The hospital trust has defended its actions
|
A mother is planning legal action against a hospital where her 16-year- old son died after waiting two days for emergency treatment.
Kate Nicholls, from Nailsea near Bristol, claims Frenchay Hospital staff made her son Lee wait because it was a bank holiday weekend.
She said had he been given an angiogram sooner he would have lived.
The hospital admitted the procedure was not available at weekends, but said doctors made decisions about treatment.
"I'm taking legal action because I want someone to hold their hand up and say they were wrong," said Ms Nicholls.
Brain haemorrhage
The teenager died on 29 March 2005 at the hospital near Bristol after suffering a brain haemorrhage.
He had been rushed to the hospital's accident and emergency department on Saturday, 26 March, after collapsing at his home.

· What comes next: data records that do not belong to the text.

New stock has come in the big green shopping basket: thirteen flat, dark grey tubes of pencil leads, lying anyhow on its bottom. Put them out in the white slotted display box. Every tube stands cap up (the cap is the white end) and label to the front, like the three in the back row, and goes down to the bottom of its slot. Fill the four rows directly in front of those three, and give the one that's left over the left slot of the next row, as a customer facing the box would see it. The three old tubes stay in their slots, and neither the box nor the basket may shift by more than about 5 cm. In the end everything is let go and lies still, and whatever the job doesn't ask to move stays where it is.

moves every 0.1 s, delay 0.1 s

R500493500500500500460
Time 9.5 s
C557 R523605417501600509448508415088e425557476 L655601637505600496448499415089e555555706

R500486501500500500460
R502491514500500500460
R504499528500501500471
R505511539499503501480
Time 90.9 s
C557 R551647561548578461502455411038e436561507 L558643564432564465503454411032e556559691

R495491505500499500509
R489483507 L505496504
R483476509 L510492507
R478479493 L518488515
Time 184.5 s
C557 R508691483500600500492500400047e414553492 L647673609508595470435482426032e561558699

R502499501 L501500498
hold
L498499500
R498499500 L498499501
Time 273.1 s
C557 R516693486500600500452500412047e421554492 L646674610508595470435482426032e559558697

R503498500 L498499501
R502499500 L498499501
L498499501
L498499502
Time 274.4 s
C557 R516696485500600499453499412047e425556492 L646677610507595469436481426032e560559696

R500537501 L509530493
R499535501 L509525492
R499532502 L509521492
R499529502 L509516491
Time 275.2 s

The following day, doctors confirmed he had suffered a brain haemorrhage, but told his mother that he could not have an angiogram until the Tuesday - the first day after the Easter Bank Holiday weekend.
He fell into a coma on the morning of the procedure and died later that day.
Mrs Nicholls, a mother-of-eight, was shocked to discover that the procedure was not available at weekends and wrote to the hospital trust.
In a written reply, chief executive of the trust, Sonia Mills, said: "The unit in Frenchay does not perform emergency angiography and aneurysm treatment at the weekend."
Mrs Nicholls has now started legal action against the trust, claiming negligence.
"It is disgusting. My son died because it was a weekend. I feel completely let down by the hospital and the government," she said."
A spokesman for the North Bristol NHS Trust said: "Timings of all operations and procedures depend on the decision of the clinician in charge of the patient.
"In this case the senior consultant in charge of the patient concluded that there was no operative procedure that should be undertaken that weekend that would be of benefit."